GROSS PROFIT OPTIMIZATION

Posted by: Larry J. Strauss in Articles

Increase Your Profitability

Gross Profit (or gross margin) is a very important financial measure in almost every type of company. It is the profit from sales before sales and marketing, research and development, administrative expenses, or interest and other expenses.
 
An important sub-component of Gross Profit is Direct Margin: 

  • Direct margin equals sales less direct costs. For a manufactured product direct cost normally includes direct labor, raw materials and subcontracted costs. For distributors or retail, this is the cost of purchasing the product for resale. For service firms, this is a bit trickier. But normally would include direct labor, materials, subcontractors, supplies and other variable costs that are directly attributable to the completion of the service.
  • Gross Profit is direct margin less the cost of the operational overhead required to manufacture the product, provide the service or distribute the product. The key word is operational overhead. It is very important to separate operational costs from administrative expenses, sales and marketing expenses and other expenses.

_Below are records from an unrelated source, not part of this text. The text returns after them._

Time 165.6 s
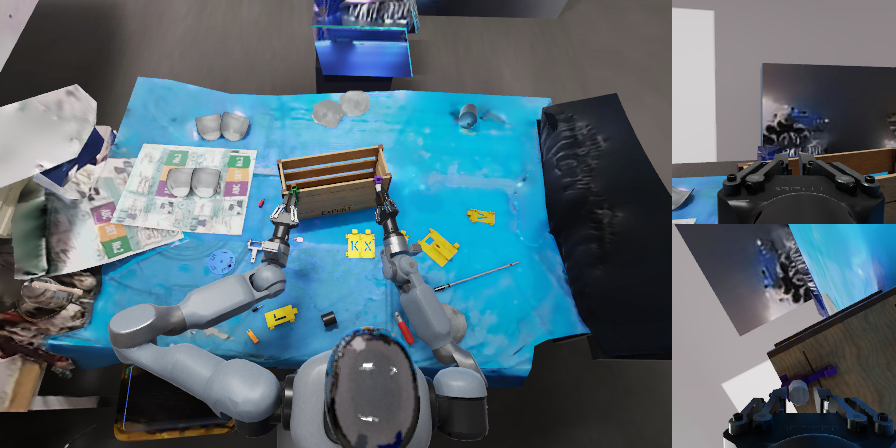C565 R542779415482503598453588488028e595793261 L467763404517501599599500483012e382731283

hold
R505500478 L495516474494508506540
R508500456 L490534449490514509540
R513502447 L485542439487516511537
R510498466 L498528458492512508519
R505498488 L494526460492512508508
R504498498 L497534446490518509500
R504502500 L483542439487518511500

Therefore, Gross Profit Optimization is the process of optimizing, or maximizing the profits from producing the product or service. Here are the steps:

  • Identify the direct costs. Set up separate ledger codes so you can track them. For example, most firms do not properly track labor. They put it all in one bucket. Direct labor should only include time spent producing the product or service; all other labor should be coded to indirect labor, including breaks, vacations, holidays, paid time off (PTO), seminars, training, meetings, etc. Indirect labor is overhead and should be coded as such.
  • Calculate the cost of each direct cost input as a percent of sales.
  • Develop detailed strategies on how to lower each of the direct costs. Assign teams, responsibilities, and timelines for achieving specific cost reduction goals. Often the goals will be a percentage of that direct cost to sales. If direct labor has been running 20% and materials 30% of sales, develop specific action plans to bring labor down to 18% and materials to 28%. This will bring 4% directly to the bottom line. Detailed labor analysis and carefully planned purchasing strategies are required to achieve these results.
  • Identify direct margins down to the product line and item level. Fix or get rid the items that do not add value to the company.
  • Continue to track the direct cost/sales % over time to monitor your results and make sure you hit your direct margin targets. Review the prior month % trended against the last 12 months and dig into the details if the margins don't look right. 
  • Analyze the overhead costs (including the indirect labor) and set additional cost reduction goals for these expenses. Tackle the big ones first. Compare your costs with industry averages to benchmark your operations to your peers.
  • Calculate the gross profit % of sales and track over time. If you improve your direct margins and reduce your overhead, gross profit will improve. 

By breaking down your margins and developing specific strategies for each category of cost, you should be able to add substantially to your bottom line! 
Question:  Do you have Gross Profit improvement goals and a team assigned to meet those goals?  If not, you are most likely not as profitable as you could be.